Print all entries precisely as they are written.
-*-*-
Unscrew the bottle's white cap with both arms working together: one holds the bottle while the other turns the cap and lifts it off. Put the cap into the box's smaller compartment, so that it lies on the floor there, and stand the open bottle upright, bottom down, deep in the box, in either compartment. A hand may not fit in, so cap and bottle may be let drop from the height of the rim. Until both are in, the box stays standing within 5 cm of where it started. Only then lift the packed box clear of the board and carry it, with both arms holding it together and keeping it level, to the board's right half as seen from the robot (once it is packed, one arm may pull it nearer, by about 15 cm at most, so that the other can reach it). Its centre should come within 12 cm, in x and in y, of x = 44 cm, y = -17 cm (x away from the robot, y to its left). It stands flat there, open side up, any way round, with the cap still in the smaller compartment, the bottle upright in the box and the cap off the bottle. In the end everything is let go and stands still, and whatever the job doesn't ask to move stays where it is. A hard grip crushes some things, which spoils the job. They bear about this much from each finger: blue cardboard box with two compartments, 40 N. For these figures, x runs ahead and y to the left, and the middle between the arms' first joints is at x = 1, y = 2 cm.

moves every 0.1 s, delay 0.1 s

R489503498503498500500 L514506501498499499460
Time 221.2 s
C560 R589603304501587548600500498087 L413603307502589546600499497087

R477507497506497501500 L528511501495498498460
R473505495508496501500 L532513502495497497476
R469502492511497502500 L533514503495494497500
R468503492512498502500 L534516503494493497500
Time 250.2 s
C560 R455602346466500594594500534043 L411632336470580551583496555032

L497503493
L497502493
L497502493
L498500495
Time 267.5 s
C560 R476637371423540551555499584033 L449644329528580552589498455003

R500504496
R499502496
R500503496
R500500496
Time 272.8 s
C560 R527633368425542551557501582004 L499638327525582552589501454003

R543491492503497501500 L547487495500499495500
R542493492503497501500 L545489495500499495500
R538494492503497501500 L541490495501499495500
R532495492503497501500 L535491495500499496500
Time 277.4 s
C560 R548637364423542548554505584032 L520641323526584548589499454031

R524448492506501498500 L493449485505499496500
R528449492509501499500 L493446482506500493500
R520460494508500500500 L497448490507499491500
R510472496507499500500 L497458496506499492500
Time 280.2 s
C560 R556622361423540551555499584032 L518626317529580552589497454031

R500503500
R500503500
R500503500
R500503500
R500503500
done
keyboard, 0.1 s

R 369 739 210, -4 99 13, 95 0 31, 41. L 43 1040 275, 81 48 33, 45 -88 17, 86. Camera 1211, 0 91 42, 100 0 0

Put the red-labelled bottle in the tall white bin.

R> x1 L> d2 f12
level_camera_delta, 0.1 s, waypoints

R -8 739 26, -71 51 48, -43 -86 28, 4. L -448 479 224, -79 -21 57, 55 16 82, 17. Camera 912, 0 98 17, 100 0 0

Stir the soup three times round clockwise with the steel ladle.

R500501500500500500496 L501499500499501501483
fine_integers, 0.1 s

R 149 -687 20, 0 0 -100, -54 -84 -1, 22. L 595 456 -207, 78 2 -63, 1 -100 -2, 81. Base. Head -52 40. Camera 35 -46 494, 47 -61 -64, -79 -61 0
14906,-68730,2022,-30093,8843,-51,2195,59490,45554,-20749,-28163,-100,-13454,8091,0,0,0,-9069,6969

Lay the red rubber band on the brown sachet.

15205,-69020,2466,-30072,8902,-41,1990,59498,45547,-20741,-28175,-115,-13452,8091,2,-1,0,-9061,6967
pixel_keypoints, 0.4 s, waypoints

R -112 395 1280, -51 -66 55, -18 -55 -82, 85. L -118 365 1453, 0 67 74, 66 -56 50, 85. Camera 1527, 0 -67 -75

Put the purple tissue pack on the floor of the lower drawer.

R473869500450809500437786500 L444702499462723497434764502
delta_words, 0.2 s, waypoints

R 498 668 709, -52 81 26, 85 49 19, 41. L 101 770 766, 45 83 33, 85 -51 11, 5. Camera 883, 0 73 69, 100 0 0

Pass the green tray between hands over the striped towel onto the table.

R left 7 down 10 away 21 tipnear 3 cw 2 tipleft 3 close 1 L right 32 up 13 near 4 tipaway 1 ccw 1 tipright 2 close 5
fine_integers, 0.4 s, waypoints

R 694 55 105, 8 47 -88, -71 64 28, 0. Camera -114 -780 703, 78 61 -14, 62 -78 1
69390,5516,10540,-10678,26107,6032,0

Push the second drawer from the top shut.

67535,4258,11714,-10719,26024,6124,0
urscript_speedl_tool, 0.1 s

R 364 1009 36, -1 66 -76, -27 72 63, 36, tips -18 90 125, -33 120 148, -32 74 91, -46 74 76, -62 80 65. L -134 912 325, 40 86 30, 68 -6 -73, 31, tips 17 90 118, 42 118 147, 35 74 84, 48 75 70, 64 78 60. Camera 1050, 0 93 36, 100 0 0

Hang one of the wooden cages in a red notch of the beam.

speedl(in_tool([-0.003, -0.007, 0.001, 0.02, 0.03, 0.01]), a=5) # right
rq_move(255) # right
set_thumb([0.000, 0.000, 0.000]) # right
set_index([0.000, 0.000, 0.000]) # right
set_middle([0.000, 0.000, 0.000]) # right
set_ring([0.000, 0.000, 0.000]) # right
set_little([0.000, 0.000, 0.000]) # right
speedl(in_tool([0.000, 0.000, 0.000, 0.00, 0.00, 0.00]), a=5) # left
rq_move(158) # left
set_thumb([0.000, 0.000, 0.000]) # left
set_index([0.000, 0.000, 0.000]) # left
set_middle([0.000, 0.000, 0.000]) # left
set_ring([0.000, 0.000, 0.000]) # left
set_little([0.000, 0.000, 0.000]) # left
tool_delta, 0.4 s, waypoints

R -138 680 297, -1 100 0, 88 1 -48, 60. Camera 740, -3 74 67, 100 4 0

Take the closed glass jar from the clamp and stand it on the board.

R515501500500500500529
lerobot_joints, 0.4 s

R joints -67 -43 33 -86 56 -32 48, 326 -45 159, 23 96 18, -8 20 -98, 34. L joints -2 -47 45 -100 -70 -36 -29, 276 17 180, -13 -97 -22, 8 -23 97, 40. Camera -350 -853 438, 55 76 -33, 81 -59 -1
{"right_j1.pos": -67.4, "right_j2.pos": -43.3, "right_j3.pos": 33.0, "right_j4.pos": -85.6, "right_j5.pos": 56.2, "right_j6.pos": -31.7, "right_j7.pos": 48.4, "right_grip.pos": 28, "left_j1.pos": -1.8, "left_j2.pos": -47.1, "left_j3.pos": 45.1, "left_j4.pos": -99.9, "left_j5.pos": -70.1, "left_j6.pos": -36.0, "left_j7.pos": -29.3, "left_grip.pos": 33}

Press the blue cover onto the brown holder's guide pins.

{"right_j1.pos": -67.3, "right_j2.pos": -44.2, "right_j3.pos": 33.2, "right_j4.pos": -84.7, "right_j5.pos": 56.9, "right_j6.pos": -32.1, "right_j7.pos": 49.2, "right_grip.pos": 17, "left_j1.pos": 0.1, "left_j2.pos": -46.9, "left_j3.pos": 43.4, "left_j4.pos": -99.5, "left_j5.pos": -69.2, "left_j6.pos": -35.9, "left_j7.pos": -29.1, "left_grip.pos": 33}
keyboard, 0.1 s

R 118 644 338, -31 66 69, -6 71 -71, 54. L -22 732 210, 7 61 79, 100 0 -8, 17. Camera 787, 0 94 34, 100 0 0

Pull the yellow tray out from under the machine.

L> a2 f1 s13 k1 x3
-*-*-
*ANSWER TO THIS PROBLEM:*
Unscrew the bottle's white cap with both arms working together: one holds the bottle while the other turns the cap and lifts it off. Put the cap into the box's smaller compartment, so that it lies on the floor there, and stand the open bottle upright, bottom down, deep in the box, in either compartment. A hand may not fit in, so cap and bottle may be let drop from the height of the rim. Until both are in, the box stays standing within 5 cm of where it started. Only then lift the packed box clear of the board and carry it, with both arms holding it together and keeping it level, to the board's right half as seen from the robot (once it is packed, one arm may pull it nearer, by about 15 cm at most, so that the other can reach it). Its centre should come within 12 cm, in x and in y, of x = 44 cm, y = -17 cm (x away from the robot, y to its left). It stands flat there, open side up, any way round, with the cap still in the smaller compartment, the bottle upright in the box and the cap off the bottle. In the end everything is let go and stands still, and whatever the job doesn't ask to move stays where it is. A hard grip crushes some things, which spoils the job. They bear about this much from each finger: blue cardboard box with two compartments, 40 N. For these figures, x runs ahead and y to the left, and the middle between the arms' first joints is at x = 1, y = 2 cm.

moves every 0.1 s, delay 0.1 s

R489503498503498500500 L514506501498499499460
Time 221.2 s
C560 R589603304501587548600500498087 L413603307502589546600499497087

R477507497506497501500 L528511501495498498460
R473505495508496501500 L532513502495497497476
R469502492511497502500 L533514503495494497500
R468503492512498502500 L534516503494493497500
Time 250.2 s
C560 R455602346466500594594500534043 L411632336470580551583496555032

L497503493
L497502493
L497502493
L498500495
Time 267.5 s
C560 R476637371423540551555499584033 L449644329528580552589498455003

R500504496
R499502496
R500503496
R500500496
Time 272.8 s
C560 R527633368425542551557501582004 L499638327525582552589501454003

R543491492503497501500 L547487495500499495500
R542493492503497501500 L545489495500499495500
R538494492503497501500 L541490495501499495500
R532495492503497501500 L535491495500499496500
Time 277.4 s
C560 R548637364423542548554505584032 L520641323526584548589499454031

R524448492506501498500 L493449485505499496500
R528449492509501499500 L493446482506500493500
R520460494508500500500 L497448490507499491500
R510472496507499500500 L497458496506499492500
Time 280.2 s
C560 R556622361423540551555499584032 L518626317529580552589497454031

R500503500
R500503500
R500503500
R500503500
R500503500
done
keyboard, 0.1 s

R 369 739 210, -4 99 13, 95 0 31, 41. L 43 1040 275, 81 48 33, 45 -88 17, 86. Camera 1211, 0 91 42, 100 0 0

Put the red-labelled bottle in the tall white bin.

R> x1 L> d2 f12
level_camera_delta, 0.1 s, waypoints

R -8 739 26, -71 51 48, -43 -86 28, 4. L -448 479 224, -79 -21 57, 55 16 82, 17. Camera 912, 0 98 17, 100 0 0

Stir the soup three times round clockwise with the steel ladle.

R500501500500500500496 L501499500499501501483
fine_integers, 0.1 s

R 149 -687 20, 0 0 -100, -54 -84 -1, 22. L 595 456 -207, 78 2 -63, 1 -100 -2, 81. Base. Head -52 40. Camera 35 -46 494, 47 -61 -64, -79 -61 0
14906,-68730,2022,-30093,8843,-51,2195,59490,45554,-20749,-28163,-100,-13454,8091,0,0,0,-9069,6969

Lay the red rubber band on the brown sachet.

15205,-69020,2466,-30072,8902,-41,1990,59498,45547,-20741,-28175,-115,-13452,8091,2,-1,0,-9061,6967
pixel_keypoints, 0.4 s, waypoints

R -112 395 1280, -51 -66 55, -18 -55 -82, 85. L -118 365 1453, 0 67 74, 66 -56 50, 85. Camera 1527, 0 -67 -75

Put the purple tissue pack on the floor of the lower drawer.

R473869500450809500437786500 L444702499462723497434764502
delta_words, 0.2 s, waypoints

R 498 668 709, -52 81 26, 85 49 19, 41. L 101 770 766, 45 83 33, 85 -51 11, 5. Camera 883, 0 73 69, 100 0 0

Pass the green tray between hands over the striped towel onto the table.

R left 7 down 10 away 21 tipnear 3 cw 2 tipleft 3 close 1 L right 32 up 13 near 4 tipaway 1 ccw 1 tipright 2 close 5
fine_integers, 0.4 s, waypoints

R 694 55 105, 8 47 -88, -71 64 28, 0. Camera -114 -780 703, 78 61 -14, 62 -78 1
69390,5516,10540,-10678,26107,6032,0

Push the second drawer from the top shut.

67535,4258,11714,-10719,26024,6124,0
urscript_speedl_tool, 0.1 s

R 364 1009 36, -1 66 -76, -27 72 63, 36, tips -18 90 125, -33 120 148, -32 74 91, -46 74 76, -62 80 65. L -134 912 325, 40 86 30, 68 -6 -73, 31, tips 17 90 118, 42 118 147, 35 74 84, 48 75 70, 64 78 60. Camera 1050, 0 93 36, 100 0 0

Hang one of the wooden cages in a red notch of the beam.

speedl(in_tool([-0.003, -0.007, 0.001, 0.02, 0.03, 0.01]), a=5) # right
rq_move(255) # right
set_thumb([0.000, 0.000, 0.000]) # right
set_index([0.000, 0.000, 0.000]) # right
set_middle([0.000, 0.000, 0.000]) # right
set_ring([0.000, 0.000, 0.000]) # right
set_little([0.000, 0.000, 0.000]) # right
speedl(in_tool([0.000, 0.000, 0.000, 0.00, 0.00, 0.00]), a=5) # left
rq_move(158) # left
set_thumb([0.000, 0.000, 0.000]) # left
set_index([0.000, 0.000, 0.000]) # left
set_middle([0.000, 0.000, 0.000]) # left
set_ring([0.000, 0.000, 0.000]) # left
set_little([0.000, 0.000, 0.000]) # left
tool_delta, 0.4 s, waypoints

R -138 680 297, -1 100 0, 88 1 -48, 60. Camera 740, -3 74 67, 100 4 0

Take the closed glass jar from the clamp and stand it on the board.

R515501500500500500529
lerobot_joints, 0.4 s

R joints -67 -43 33 -86 56 -32 48, 326 -45 159, 23 96 18, -8 20 -98, 34. L joints -2 -47 45 -100 -70 -36 -29, 276 17 180, -13 -97 -22, 8 -23 97, 40. Camera -350 -853 438, 55 76 -33, 81 -59 -1
{"right_j1.pos": -67.4, "right_j2.pos": -43.3, "right_j3.pos": 33.0, "right_j4.pos": -85.6, "right_j5.pos": 56.2, "right_j6.pos": -31.7, "right_j7.pos": 48.4, "right_grip.pos": 28, "left_j1.pos": -1.8, "left_j2.pos": -47.1, "left_j3.pos": 45.1, "left_j4.pos": -99.9, "left_j5.pos": -70.1, "left_j6.pos": -36.0, "left_j7.pos": -29.3, "left_grip.pos": 33}

Press the blue cover onto the brown holder's guide pins.

{"right_j1.pos": -67.3, "right_j2.pos": -44.2, "right_j3.pos": 33.2, "right_j4.pos": -84.7, "right_j5.pos": 56.9, "right_j6.pos": -32.1, "right_j7.pos": 49.2, "right_grip.pos": 17, "left_j1.pos": 0.1, "left_j2.pos": -46.9, "left_j3.pos": 43.4, "left_j4.pos": -99.5, "left_j5.pos": -69.2, "left_j6.pos": -35.9, "left_j7.pos": -29.1, "left_grip.pos": 33}
keyboard, 0.1 s

R 118 644 338, -31 66 69, -6 71 -71, 54. L -22 732 210, 7 61 79, 100 0 -8, 17. Camera 787, 0 94 34, 100 0 0

Pull the yellow tray out from under the machine.

L> a2 f1 s13 k1 x3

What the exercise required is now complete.